-
Notifications
You must be signed in to change notification settings - Fork 137
Description
What would you like to be added:
I would like to propose an optimization mechanism for the kmesh-daemon to handle large-scale xDS updates more efficiently.
Specifically, the following improvements should be considered to mitigate resource contention during high-traffic configuration pushes:
-
Support On-Demand xDS Loading: Implement a mechanism where Kmesh fetches or processes xDS configurations lazily. Instead of loading the full cluster state upfront, the daemon should only request or process configuration for a service when traffic is actually initiated towards it. This would significantly reduce the processing burden during global updates.
-
Batch Processing for Syscalls: Implement batching for eBPF Map updates to reduce the frequency of system calls.
-
Flow Control / Rate Limiting: Introduce a mechanism to throttle or queue xDS updates within the daemon to prevent CPU starvation during burst scenarios.
Why is this needed:
As cloud-native architectures evolve toward larger scales and higher dynamics, Service Mesh performance is critical. Kmesh, leveraging eBPF and programmable kernel technology, successfully eliminates the user-kernel context switching overhead found in traditional Sidecar architectures, significantly reducing forwarding latency.

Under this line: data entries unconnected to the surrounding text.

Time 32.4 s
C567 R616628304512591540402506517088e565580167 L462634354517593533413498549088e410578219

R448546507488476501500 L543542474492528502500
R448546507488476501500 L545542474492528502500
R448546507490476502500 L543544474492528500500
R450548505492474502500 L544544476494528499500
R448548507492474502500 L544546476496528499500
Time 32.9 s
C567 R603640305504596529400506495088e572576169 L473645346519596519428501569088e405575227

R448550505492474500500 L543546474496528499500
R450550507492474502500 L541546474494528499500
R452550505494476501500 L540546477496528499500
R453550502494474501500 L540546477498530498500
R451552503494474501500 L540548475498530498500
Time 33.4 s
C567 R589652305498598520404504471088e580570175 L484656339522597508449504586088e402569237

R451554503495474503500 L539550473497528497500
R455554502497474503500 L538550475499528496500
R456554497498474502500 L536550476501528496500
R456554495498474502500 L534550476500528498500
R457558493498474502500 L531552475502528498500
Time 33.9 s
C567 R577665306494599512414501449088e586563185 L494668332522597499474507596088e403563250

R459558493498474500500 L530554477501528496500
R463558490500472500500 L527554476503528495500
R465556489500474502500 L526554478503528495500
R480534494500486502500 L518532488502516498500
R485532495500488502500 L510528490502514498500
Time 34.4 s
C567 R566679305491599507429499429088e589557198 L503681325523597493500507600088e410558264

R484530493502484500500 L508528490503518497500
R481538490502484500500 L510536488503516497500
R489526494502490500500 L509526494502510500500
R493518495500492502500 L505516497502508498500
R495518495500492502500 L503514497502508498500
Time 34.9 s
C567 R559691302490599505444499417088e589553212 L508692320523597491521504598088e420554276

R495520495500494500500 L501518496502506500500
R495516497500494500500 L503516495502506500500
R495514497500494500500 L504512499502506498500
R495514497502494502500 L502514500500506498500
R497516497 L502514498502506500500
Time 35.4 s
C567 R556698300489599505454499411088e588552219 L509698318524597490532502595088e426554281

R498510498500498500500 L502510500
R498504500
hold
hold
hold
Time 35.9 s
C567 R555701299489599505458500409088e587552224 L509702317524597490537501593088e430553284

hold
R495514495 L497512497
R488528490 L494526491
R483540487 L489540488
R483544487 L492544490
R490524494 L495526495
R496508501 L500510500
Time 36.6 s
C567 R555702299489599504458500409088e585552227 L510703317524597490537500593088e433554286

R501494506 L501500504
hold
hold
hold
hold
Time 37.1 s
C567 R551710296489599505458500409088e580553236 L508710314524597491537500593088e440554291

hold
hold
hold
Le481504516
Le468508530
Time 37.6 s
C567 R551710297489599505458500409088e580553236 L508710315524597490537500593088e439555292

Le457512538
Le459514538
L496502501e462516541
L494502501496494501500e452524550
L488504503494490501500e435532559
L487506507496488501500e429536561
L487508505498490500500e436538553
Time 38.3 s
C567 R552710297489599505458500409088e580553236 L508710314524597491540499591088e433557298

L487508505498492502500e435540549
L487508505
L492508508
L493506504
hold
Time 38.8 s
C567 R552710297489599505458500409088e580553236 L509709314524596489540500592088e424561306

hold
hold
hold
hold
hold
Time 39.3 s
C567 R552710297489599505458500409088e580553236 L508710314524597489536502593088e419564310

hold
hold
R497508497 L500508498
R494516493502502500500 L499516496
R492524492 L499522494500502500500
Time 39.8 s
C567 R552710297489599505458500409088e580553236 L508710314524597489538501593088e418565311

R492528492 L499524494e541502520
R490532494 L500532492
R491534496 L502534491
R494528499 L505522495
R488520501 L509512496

However, while this architecture offers performance benefits, it introduces stability challenges in large-scale scenarios:
-
The Trigger: During massive cluster changes (such as service rolling updates, node failure recovery, or large-scale restarts), Istiod pushes a massive amount of xDS configurations to the data plane.
-
The Bottleneck: The kmesh-daemon, deployed on every node, is responsible for receiving these configurations and converting them into kernel eBPF Map states. In high-churn scenarios, this triggers a State of the World (SotW) push.
-
The Consequence: The daemon gets overwhelmed by heavy Protobuf deserialization and a storm of high-frequency System Calls (Syscalls) required to update the eBPF maps.
-
The Impact: This results in a sudden, severe spike in CPU load on the node. The resource contention can be severe enough to starve business containers, potentially leading to node-level service denial or instability.
Addressing this is crucial for Kmesh to be production-ready in large-scale, dynamic Kubernetes environments.